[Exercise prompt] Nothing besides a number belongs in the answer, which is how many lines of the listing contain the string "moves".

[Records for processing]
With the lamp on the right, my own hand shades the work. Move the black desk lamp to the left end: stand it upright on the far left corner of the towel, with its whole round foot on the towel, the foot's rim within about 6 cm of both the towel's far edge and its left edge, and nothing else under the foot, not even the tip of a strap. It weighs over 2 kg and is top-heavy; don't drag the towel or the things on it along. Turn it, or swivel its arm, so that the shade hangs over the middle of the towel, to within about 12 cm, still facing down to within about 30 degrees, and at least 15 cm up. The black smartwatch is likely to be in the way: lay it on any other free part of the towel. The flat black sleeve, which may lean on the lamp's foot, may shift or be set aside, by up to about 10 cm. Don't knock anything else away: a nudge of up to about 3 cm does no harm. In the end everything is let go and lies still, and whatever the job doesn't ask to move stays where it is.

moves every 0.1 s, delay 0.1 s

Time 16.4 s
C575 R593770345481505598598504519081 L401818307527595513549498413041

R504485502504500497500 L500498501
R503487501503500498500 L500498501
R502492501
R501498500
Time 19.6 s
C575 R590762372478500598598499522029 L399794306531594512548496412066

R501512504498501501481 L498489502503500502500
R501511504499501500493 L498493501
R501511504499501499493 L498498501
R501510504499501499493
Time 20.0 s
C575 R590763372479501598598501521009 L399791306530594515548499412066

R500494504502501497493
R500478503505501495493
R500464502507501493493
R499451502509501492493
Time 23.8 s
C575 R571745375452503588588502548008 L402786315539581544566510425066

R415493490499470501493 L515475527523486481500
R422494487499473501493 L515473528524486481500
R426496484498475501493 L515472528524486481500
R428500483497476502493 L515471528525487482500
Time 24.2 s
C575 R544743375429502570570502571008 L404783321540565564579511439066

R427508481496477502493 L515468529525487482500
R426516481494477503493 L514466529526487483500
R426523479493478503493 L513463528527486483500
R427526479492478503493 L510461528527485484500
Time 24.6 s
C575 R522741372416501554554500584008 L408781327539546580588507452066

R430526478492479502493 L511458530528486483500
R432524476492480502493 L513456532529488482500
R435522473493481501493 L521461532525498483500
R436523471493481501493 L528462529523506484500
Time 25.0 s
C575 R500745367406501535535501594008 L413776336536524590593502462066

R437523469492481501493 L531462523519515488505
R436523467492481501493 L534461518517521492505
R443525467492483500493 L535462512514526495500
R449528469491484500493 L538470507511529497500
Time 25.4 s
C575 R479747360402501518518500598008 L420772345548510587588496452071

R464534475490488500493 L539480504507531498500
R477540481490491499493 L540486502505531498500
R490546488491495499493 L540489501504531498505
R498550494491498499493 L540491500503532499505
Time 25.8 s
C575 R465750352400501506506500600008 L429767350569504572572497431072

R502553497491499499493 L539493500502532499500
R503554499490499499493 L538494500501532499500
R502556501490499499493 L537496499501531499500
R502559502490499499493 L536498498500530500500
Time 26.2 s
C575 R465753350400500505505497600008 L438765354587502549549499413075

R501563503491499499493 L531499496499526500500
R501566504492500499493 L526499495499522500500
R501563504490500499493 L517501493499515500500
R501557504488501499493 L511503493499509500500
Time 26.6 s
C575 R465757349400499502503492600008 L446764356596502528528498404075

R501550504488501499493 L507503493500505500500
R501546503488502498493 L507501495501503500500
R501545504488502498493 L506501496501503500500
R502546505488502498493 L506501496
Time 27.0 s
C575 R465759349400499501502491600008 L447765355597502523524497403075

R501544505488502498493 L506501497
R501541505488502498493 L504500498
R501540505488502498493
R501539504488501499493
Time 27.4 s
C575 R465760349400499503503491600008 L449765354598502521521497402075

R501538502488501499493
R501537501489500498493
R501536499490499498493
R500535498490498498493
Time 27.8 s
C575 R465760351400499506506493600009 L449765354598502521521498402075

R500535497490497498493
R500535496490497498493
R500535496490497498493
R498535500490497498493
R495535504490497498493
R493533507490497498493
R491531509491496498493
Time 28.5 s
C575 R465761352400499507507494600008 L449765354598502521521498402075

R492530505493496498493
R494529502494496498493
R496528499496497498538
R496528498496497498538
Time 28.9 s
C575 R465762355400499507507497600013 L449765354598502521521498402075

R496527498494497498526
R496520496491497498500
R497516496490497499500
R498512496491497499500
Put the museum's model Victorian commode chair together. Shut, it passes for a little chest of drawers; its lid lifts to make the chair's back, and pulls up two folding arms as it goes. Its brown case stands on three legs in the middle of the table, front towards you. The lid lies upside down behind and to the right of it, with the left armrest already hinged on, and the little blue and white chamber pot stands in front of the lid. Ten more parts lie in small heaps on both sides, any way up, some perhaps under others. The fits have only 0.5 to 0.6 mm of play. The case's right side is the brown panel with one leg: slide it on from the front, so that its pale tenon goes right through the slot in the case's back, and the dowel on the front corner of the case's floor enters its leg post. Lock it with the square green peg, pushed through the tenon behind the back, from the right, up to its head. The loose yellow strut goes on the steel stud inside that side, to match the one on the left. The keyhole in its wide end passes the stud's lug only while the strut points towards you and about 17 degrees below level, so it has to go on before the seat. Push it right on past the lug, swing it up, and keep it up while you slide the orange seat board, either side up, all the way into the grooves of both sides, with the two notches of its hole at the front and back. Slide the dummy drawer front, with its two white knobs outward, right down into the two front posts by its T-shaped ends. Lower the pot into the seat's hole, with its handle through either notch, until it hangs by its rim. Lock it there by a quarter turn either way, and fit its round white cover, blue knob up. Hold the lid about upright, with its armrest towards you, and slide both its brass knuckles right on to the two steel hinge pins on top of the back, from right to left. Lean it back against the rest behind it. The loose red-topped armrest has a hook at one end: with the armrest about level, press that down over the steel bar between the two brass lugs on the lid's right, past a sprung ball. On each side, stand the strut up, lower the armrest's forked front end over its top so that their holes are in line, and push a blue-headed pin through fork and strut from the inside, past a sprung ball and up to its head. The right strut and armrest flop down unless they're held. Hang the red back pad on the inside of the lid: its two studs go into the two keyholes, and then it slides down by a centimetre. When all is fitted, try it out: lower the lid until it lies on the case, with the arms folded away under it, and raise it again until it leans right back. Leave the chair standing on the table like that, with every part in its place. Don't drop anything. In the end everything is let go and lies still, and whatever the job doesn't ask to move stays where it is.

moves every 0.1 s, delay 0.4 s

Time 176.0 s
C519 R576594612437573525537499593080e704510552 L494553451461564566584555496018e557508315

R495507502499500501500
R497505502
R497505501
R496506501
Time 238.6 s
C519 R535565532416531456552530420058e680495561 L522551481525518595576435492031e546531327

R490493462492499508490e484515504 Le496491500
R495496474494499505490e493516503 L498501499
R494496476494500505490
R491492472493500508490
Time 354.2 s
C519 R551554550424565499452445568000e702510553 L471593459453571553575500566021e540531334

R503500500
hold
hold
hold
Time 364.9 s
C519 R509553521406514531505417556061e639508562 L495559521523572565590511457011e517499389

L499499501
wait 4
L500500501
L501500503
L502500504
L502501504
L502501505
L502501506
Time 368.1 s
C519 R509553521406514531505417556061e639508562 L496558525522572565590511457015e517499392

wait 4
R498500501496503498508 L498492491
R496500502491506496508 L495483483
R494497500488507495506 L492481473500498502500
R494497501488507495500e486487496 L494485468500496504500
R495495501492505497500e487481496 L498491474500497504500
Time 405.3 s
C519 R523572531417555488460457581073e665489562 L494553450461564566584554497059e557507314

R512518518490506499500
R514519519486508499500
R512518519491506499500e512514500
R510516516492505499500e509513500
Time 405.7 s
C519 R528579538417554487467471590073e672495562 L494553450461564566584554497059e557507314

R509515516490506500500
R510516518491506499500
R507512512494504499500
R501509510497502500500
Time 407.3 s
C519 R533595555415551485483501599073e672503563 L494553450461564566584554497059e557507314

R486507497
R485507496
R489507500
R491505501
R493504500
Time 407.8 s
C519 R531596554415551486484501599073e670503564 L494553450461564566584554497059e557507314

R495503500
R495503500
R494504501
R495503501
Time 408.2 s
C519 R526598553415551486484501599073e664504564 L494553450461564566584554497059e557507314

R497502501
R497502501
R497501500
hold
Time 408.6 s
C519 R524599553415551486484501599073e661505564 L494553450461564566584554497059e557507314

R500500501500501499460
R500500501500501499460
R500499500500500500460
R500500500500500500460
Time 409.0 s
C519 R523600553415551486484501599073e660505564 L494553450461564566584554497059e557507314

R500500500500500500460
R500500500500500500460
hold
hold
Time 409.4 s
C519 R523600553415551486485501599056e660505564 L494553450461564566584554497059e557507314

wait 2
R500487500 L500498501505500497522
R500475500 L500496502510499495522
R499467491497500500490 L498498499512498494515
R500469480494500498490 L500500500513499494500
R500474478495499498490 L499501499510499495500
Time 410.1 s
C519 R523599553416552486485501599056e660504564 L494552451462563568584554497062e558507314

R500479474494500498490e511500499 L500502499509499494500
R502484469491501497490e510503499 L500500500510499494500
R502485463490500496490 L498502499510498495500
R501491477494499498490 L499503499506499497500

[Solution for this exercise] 2